What Conditions Fall Under the Category of Urgent Care?



  • Vomiting or diarrhea.
  • Bite wounds.
  • Constipation.
  • Bloating.
  • Rashes or itchy skin.
  • Dehydration.
  • Hair loss.
  • Treatment of wounds.
  • Overgrown nails.
  • Limping or pain.
  • Overeating or loss of appetite.
  • Behavioral changes.
  • Scooting.
  • Abrasions and cuts.
  • Ear infections.
  • Issues with the eyes such as discharge, redness, or tearing.
  • Coughing, sneezing, or runny nose.
  • Pale gums.
  • Mites, worms, fleas, or ticks.
  • Urinary changes.
  • Urinating blood.
  • Swallowing a foreign object like a toy.
  • Ingesting toxic substances.


What Conditions Are Categorized As Emergency Care?



  • Paralysis.
  • Loss of consciousness or collapsing.
  • Choking.
  • Seizures.
  • Severe or persistent vomiting or diarrhea.
  • Bleeding excessively.
  • Penetrating wounds.
  • Fractures.
  • Heatstroke.
  • Allergic reactions to specific substances or foods.
  • Cardiac arrest.
  • Stopped breathing.
  • Distressed mother pet unable to deliver kittens or puppies.
  • Trauma from falling or being hit by a car.



Be Aware of Your Options



It is good to be aware of the medical options available to your pet.
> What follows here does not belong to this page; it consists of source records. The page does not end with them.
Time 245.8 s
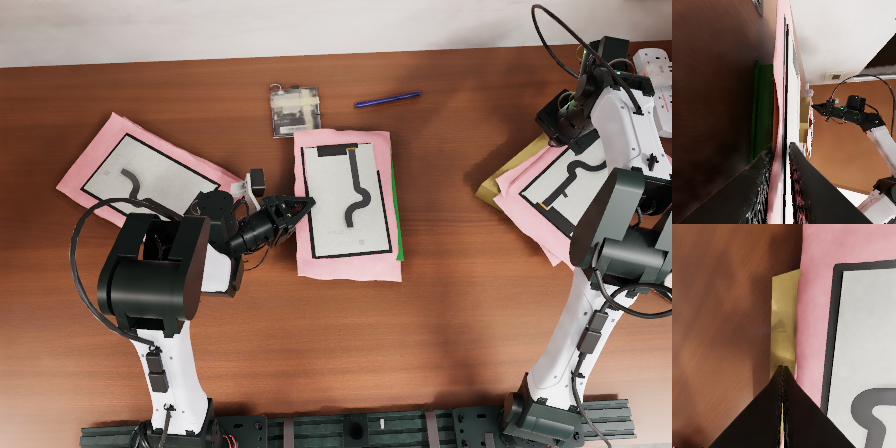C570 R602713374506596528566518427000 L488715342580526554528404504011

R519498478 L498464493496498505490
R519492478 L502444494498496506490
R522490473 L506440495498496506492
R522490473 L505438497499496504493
It would be best to have the contacts of a veterinarian urgent care facility and an emergency care unit. Sometimes, they may be one facility that offers both services and primary care.


Be observant of your pet's behavior to know which facility they need. It could mean the life of your pet if you take them to the wrong facility. This is because some emergencies are time sensitive, and your pet might not survive a transfer from one facility to another.